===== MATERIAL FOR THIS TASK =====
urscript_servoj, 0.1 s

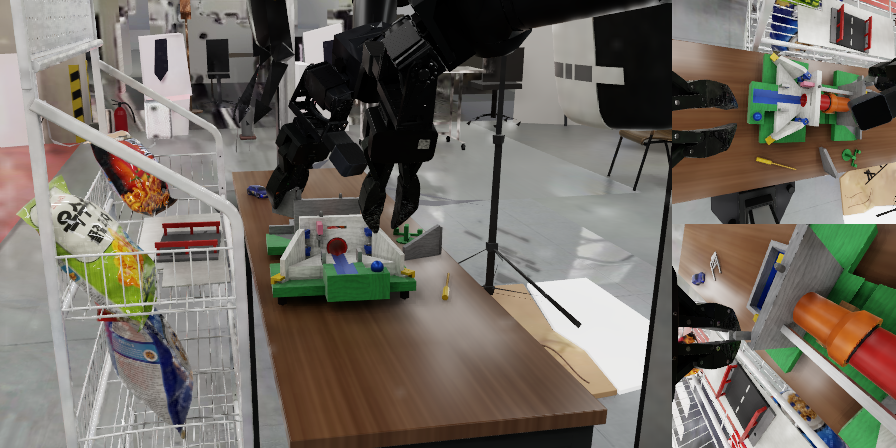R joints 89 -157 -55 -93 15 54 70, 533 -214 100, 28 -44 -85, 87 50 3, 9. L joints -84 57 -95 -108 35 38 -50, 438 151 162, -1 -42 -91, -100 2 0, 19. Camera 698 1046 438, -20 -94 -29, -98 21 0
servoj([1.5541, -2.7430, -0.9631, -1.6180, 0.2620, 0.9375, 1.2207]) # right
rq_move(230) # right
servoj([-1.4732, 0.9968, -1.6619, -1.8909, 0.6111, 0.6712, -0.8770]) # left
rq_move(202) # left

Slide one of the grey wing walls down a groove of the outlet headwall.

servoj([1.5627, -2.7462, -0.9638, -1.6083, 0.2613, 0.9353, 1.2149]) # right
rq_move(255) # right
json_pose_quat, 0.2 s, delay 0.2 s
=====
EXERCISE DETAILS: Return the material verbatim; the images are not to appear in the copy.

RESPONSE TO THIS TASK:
urscript_servoj, 0.1 s

R joints 89 -157 -55 -93 15 54 70, 533 -214 100, 28 -44 -85, 87 50 3, 9. L joints -84 57 -95 -108 35 38 -50, 438 151 162, -1 -42 -91, -100 2 0, 19. Camera 698 1046 438, -20 -94 -29, -98 21 0
servoj([1.5541, -2.7430, -0.9631, -1.6180, 0.2620, 0.9375, 1.2207]) # right
rq_move(230) # right
servoj([-1.4732, 0.9968, -1.6619, -1.8909, 0.6111, 0.6712, -0.8770]) # left
rq_move(202) # left

Slide one of the grey wing walls down a groove of the outlet headwall.

servoj([1.5627, -2.7462, -0.9638, -1.6083, 0.2613, 0.9353, 1.2149]) # right
rq_move(255) # right
json_pose_quat, 0.2 s, delay 0.2 s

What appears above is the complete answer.